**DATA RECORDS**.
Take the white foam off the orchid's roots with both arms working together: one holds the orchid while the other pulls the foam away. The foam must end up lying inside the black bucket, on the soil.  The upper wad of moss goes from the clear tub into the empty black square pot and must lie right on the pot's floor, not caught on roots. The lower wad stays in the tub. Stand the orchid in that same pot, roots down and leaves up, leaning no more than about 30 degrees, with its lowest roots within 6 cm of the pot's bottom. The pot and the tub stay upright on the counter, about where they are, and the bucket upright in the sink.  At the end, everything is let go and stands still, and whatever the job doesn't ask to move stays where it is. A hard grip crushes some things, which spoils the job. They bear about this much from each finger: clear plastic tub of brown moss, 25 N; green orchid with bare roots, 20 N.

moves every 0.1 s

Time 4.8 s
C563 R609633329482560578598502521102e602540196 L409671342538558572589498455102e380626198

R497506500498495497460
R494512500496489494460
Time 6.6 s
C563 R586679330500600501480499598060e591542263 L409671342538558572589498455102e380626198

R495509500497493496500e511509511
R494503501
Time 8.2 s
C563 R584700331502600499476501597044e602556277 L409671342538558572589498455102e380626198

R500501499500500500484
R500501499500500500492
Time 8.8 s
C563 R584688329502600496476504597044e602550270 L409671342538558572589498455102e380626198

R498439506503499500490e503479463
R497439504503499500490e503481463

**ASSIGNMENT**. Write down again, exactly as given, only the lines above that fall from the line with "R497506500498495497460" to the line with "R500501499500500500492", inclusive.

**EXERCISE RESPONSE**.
R497506500498495497460
R494512500496489494460
Time 6.6 s
C563 R586679330500600501480499598060e591542263 L409671342538558572589498455102e380626198

R495509500497493496500e511509511
R494503501
Time 8.2 s
C563 R584700331502600499476501597044e602556277 L409671342538558572589498455102e380626198

R500501499500500500484
R500501499500500500492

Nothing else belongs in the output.